Bilindiği kadarıyla Talhwan’ın ilk sayısında, Kore Anarşist Komünist Federasyonu ismindeki “komünist” sıfatı kaldırıldı. Kore’de anarşizmin tarihine ilişkin “Kore’de Anarşizm: Bağımsızlık, Çok Ulusluluk ve Ulusal Kalkınma Sorunu” başlıklı önemli çalışmanın yazarı Dongyoun Hwang’a göre bu durum o sıralarda Koreli anarşistler ve sosyalistler arasındaki çatışmaların artmasıyla doğru orantılı olarak değerlendirilebilir.
Yayınlanan ilk sayısında Talhwan “Kapitalizmin Her Biçimini Yok Edelim” başlığıyla okuyucusunu selamlıyordu. İlk sayı yalnızca Kore’de anarşizmin tarihi için değil, Kore mücadele tarihi için de dikkate değer bir sayıydı. Kropotkin’in “Gençliğe Çağrı” metni ve anarko-sendikalizme dair iki yazının Korece çevirisi yer alıyordu. Son sayfalarında ise Koreli anarşistlerin eylem ve etkinlikleri İngilizce olarak dünyaya tanıtılıyordu.

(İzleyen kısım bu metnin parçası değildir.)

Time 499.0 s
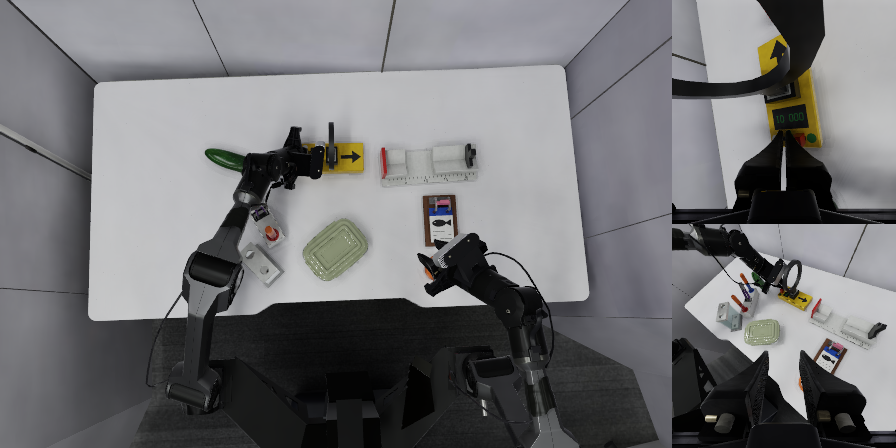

Talhwan’ın yanı sıra 1920’lerin başında Shanghai’da “Mücadeleden Haberler” (Tubo) adında bir yayın daha çıkıyordu. Doğrudan eylem ve toplumsal devrim yoluyla ezilenlerin kurtuluşunu amaçlıyordu. İlk sayısının kapağında “İktidar hırsına boyun eğmek günahların en büyüğüdür!” yazıyordu.
Günümüzde de faaliyetlerini sürdüren federasyon bünyesinde yayıncılık ve örgütlenme çalışmaları devam etmektedir.
Meltem Çuhadar
Bu yazı Meydan Gazetesi’nin 52. sayısında yayınlanmıştır.